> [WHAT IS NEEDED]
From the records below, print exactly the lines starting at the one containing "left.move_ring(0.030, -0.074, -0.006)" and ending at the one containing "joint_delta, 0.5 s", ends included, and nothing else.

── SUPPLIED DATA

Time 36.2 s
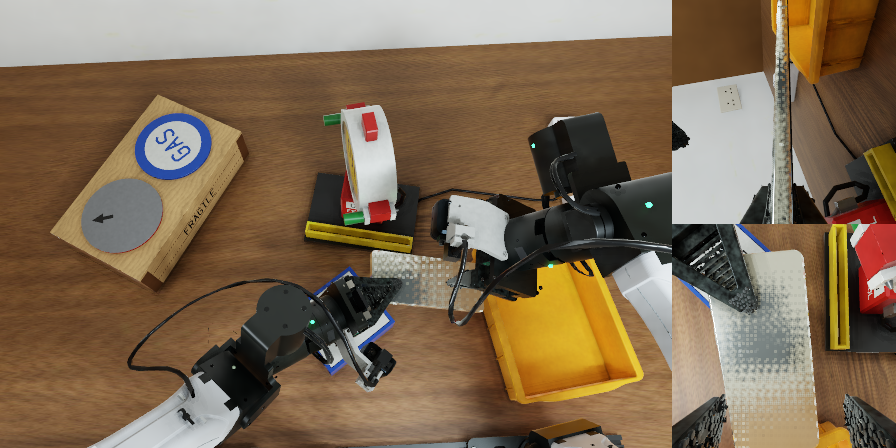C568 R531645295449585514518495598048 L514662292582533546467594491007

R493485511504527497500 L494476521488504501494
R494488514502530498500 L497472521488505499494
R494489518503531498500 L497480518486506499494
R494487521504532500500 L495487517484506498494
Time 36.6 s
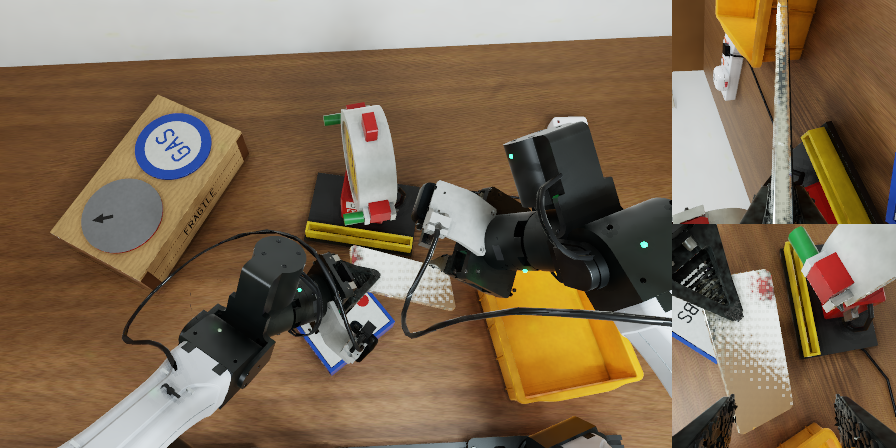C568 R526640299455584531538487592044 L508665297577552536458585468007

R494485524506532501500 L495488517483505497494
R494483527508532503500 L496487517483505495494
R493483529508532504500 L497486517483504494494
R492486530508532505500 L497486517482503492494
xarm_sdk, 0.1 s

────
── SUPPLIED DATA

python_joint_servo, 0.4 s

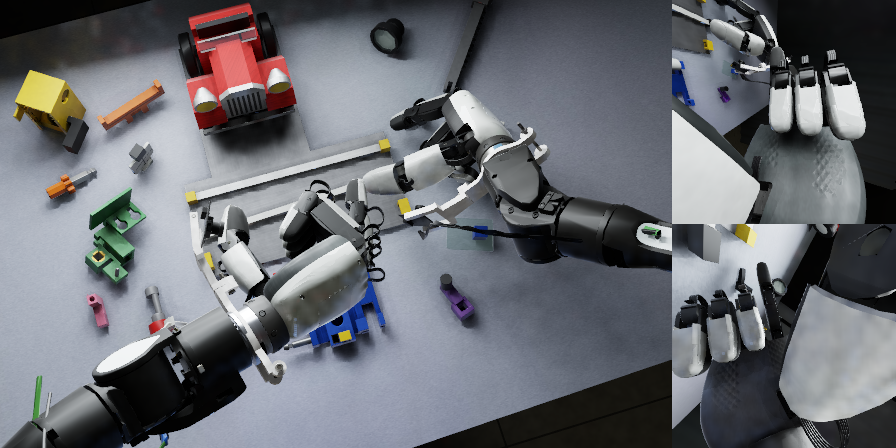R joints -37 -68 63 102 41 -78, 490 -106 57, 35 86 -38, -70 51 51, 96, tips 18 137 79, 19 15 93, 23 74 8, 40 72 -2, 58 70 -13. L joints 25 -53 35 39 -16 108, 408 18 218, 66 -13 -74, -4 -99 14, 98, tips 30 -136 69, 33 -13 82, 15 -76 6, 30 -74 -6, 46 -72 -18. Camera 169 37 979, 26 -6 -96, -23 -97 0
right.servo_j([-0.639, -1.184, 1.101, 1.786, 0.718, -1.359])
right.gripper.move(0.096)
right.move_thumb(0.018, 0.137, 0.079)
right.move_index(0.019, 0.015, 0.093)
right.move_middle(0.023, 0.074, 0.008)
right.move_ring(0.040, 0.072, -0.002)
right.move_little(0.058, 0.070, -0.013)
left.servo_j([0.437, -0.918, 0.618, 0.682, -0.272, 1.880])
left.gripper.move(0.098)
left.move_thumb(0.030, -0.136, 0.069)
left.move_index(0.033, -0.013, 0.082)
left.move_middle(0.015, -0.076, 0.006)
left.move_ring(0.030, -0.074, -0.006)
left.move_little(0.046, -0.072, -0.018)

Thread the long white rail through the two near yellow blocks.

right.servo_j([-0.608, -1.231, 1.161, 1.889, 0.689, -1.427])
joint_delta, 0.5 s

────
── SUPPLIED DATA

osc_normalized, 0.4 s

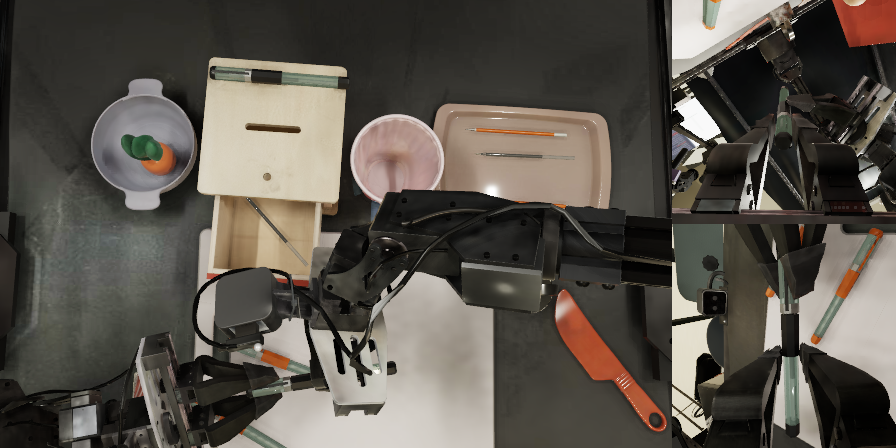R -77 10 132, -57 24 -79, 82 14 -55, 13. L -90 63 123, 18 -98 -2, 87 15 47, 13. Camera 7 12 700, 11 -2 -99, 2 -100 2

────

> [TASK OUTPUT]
left.move_ring(0.030, -0.074, -0.006)
left.move_little(0.046, -0.072, -0.018)

Thread the long white rail through the two near yellow blocks.

right.servo_j([-0.608, -1.231, 1.161, 1.889, 0.689, -1.427])
joint_delta, 0.5 s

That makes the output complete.